Saturday, September 17, 2016

Climate Change, Capitalism, and Denial

The planet keeps getting warmer--2016 is on pace to be the hottest year on record--but the denial surrounding climate change remains entrenched. As Naomi Klein reported in This Changes Everything, 71 percent of Americans in 2007 believed that continuing to burn fossil fuels would affect the Earth's climate. By 2009--the peak for the Tea Party movement--the number had declined to 51 percent. In 2011, it was only 44%. A Harris poll in 2014--after Superstorm Sandy and so many other "natural" disasters--indicated that still only 45 percent of Americans agreed with the statement regarding climate change that "I believe it exists and humans are the main cause."
It's not hard to understand how this growth of mass denialism happened.

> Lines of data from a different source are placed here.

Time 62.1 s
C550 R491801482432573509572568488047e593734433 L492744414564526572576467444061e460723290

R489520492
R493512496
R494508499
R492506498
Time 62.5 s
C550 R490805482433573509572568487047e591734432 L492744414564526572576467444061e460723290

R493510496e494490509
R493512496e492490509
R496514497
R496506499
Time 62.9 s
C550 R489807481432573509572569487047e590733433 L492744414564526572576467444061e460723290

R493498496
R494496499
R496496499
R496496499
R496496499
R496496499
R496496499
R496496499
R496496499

The shift in public opinion about climate change should give pause to anyone who doubts the effectiveness of elite-sponsored propaganda. Between 2002 and 2010, anonymous billionaires contributed $120 million to over 100 groups and think tanks who were working to discredit the scientific findings about climate change. Nearly three-quarters of the climate denial books that began appearing en masse during the 1990s were connected to right-wing think tanks. Every single one of the 17 candidates for the 2016 GOP nomination either denied that climate change was being caused by human activity, or denied that it was happening at all. It's been quite a partisan shift from 2008, when Newt Gingrich appeared with Nancy Pelosi in a TV ad on Al Gore's Climate Reality Project to call for action on climate change. By 2011, Gingrich was calling his appearance with Pelosi "the single dumbest thing I've done in years."
It's also not hard to understand why billionaires and the right-wing politicians who serve them are so invested in denying the science of climate change. Many, like the Koch brothers, are directly involved in the fossil fuel industry. But for those who are ideologically invested in the neoliberal ideas of free trade, privatization, and deregulation, the specter of climate change signals the end of the party.  People with individualistic, competitive, and hierarchical worldviews are significantly more likely to deny that climate change is happening. Likewise, it threatens religious conservatives and fundamentalists who believe humans should exercise dominion over the planet and that nature is a gift from God for our consumption. Millions of Americans fervently deny climate change in the same way that they passionately espouse their views about taxes, guns, and abortion.
It's easy to mock these lunatic conspiracy theories of the denialists. Many of them believe that climate change is something like a Trojan horse for some kind of "Green communitarianism" involving the abolition of capitalism. And yet Naomi Klein suggests that they may actually understand the situation more clearly than the liberals and moderates who are searching for market-friendly, technological solutions to climate change. The reality, Klein suggests, is that capitalism and the climate are indeed incompatible, and conservatives understand this better than liberals who are still trying to work within the logic of the market, through carbon trading, offsets, and the like. She writes:
So here's my inconvenient truth: I think these hard-core ideologues understand the significance of climate change better than most of the "warmists" in the political center, the ones who are still insisting that the response can be gradual and painless and that we don't need to go to war with anybody, including the fossil fuel companies (p. 43).
Karl Marx once wrote that "the bourgeoisie creates its own gravediggers": the internal contradictions of capitalism would lead to its revolutionary overthrow. Marx, of course, assumed that this revolutionary force would be the working class. What Marx could not foresee was how the environment could be a second source of contradiction and limitation for capital. Capitalists have pushed the Earth to the brink of catastrophe, and our only hope for survival may be the end of capitalism and the growth of a more egalitarian, sustainable economy, one that puts people and the planet ahead of profits.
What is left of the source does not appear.